If a detected measurement surpasses a certain threshold, the system will activate a countermeasure to address the potential threat. For example, if a fingerprint is generated for a specific vehicle user and a power profile measurement significantly deviates from this fingerprint, the system may cut power to the vehicle and/or trigger an alarm. Integrating these power supply measurements from the smart power distribution system enhances safety by complementing the measurements from the IDS. Other countermeasures involve using the switches 409 in a smart power distribution system to isolate consumer channels from affected channels. This ensures that certain safety-critical consumer channels remain unaffected by issues in other channels. The processes, methods, or algorithms disclosed herein can be deliverable to/implemented by a processing device, controller, or computer, which can include any existing programmable electronic control unit or dedicated electronic control unit. Similarly, the processes, methods, or algorithms can be stored as data and instructions executable by a controller or computer in many forms including, but not limited to, information permanently stored on non-writable storage media such as ROM or flash memory devices and information alterably stored on writeable storage media such as floppy disks, magnetic tapes, CDs, RAM devices, and other magnetic and optical media. The processes, methods, or algorithms can also be implemented in a software executable object. Alternatively, the processes, methods, or algo-rithms can be embodied in whole or in part using suitable hardware components, such as Application Specific Integrated Circuits (ASICs), Field-Programmable Gate Arrays (FPGAs), state machines, controllers or other hardware components or devices, or a combination of hardware, software and firmware components.

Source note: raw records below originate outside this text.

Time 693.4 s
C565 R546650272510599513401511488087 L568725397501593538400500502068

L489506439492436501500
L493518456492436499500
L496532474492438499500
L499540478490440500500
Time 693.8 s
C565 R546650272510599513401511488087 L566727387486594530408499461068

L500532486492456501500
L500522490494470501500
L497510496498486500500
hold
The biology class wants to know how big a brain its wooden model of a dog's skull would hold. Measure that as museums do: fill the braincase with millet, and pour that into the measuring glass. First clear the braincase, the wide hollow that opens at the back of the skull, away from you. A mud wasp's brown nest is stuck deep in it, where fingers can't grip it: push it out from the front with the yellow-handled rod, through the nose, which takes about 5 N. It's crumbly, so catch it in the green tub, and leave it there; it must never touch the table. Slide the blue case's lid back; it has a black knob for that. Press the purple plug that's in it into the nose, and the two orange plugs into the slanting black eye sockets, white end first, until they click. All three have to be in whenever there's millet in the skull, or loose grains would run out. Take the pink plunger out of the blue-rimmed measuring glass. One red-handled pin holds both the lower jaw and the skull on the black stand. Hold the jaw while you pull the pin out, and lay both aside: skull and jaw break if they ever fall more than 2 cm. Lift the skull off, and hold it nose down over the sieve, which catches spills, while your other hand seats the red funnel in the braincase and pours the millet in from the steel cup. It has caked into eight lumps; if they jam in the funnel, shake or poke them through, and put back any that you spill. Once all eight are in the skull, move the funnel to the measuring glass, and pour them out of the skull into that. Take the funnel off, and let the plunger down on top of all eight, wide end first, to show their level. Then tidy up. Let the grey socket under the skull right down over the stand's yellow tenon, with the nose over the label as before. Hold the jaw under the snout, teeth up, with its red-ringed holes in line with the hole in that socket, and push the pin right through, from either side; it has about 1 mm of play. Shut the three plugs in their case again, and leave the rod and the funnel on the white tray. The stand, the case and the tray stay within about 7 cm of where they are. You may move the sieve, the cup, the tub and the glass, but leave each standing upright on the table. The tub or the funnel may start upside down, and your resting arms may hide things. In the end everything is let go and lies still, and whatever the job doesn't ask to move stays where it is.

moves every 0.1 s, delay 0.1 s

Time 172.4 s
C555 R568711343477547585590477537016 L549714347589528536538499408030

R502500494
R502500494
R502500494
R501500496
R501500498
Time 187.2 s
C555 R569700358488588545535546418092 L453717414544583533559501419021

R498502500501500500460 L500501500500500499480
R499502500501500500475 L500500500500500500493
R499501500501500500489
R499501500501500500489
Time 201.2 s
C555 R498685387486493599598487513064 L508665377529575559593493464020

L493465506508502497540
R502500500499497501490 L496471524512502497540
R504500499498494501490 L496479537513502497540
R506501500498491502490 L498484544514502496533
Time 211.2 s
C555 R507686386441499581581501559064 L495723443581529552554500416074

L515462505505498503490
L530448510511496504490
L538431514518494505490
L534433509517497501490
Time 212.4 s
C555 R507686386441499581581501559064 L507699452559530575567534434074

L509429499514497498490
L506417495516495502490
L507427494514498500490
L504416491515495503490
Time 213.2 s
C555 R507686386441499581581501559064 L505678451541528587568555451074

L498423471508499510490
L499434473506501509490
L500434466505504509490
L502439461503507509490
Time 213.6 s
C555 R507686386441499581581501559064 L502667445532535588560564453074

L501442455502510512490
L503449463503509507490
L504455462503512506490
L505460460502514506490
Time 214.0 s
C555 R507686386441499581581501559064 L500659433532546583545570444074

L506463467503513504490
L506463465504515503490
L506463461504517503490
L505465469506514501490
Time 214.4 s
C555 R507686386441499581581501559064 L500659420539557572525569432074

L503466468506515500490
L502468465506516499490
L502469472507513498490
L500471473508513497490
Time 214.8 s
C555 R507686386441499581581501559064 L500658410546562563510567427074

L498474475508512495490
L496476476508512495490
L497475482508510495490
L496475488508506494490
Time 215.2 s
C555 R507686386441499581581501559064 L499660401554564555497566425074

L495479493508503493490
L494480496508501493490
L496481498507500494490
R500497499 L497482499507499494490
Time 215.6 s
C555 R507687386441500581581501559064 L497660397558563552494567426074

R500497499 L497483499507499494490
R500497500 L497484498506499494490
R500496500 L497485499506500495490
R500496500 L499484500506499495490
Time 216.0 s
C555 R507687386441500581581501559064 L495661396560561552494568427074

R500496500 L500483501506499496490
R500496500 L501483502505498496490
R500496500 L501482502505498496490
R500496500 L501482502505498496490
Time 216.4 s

While exemplary embodiments are described above, it is not intended that these embodiments describe all possible forms encompassed by the claims. The words used in the specification are words of description rather than limitation, and it is understood that various changes can be made without departing from the spirit and scope of the disclosure. As previously described, the features of various embodiments can be combined to form further embodiments of the invention that may not be explicitly described or illustrated. While various embodiments could have been described as providing advantages or being preferred over other embodiments or prior art implementations with respect to one or more desired characteristics, those of ordinary skill in the art recognize that one or more features or characteristics can be compromised to achieve desired overall system attributes, which depend on the specific application and implementation. These attributes can include, but are not limited to cost, strength, durability, life cycle cost, marketability, appearance, packaging, size, serviceability, weight, manufacturability, ease of assembly, etc. As such, to the extent any embodiments are described as less desirable than other embodiments or prior art implementations with respect to one or more characteristics, these embodiments are not outside the scope of the disclosure and can be desirable for particular applications.